4 medium skinless, boneless chicken breast halves
salt & pepper
1 Tbsp. cooking oil
1 8 oz. can pineapple chunks in juice (drain the pineapple and reserve the juice)
1/2 cup jellied cranberry sauce
2 Tbsp. cornstarch
2 Tbsp. packed brown sugar
2 Tbsp. rice vinegar or cider vinegar
2 Tbsp. frozen orange juice concentrate, thawed
2 Tbsp. dry sherry, chicken broth, or water
2 Tbsp. soy sauce
1/4 tsp. ground ginger
1 medium green sweet pepper, cut into bite-size strips or pieces

After cutting the chicken, season it with the salt and pepper and cook it two minutes per side, or until slightly browned.

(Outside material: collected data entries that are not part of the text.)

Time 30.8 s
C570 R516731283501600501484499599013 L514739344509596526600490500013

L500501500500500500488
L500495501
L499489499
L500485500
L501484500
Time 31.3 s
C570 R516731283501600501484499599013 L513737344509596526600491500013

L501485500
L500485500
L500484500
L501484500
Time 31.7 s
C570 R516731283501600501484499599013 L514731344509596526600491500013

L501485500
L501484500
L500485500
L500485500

Place the chicken in one layer in an oven-safe casserole dish. Place the pineapple chunks in the dish with the chicken.

To make the sweet & sour sauce, whisk together in a medium saucepan the reserved pineapple juice, the cranberry sauce, cornstarch, brown sugar, vinegar, orange juice concentrate, sherry/chicken broth/water, soy sauce, and ginger. Cook and stir over medium heat until thickened and bubbly. Pour over chicken and pineapple in dish.

Cover dish with a lid or aluminum foil and bake in a 350-degree oven for 25 minutes. Uncover and add sweet peppers, stirring gently to coat with sauce. Continue to bake, uncovered, about 5 minutes more or until chicken is done.

Serve with rice. The sauce thickens as it cools, so if it is too thin for your tastes when it comes out of the oven, let it sit a while. Great leftovers!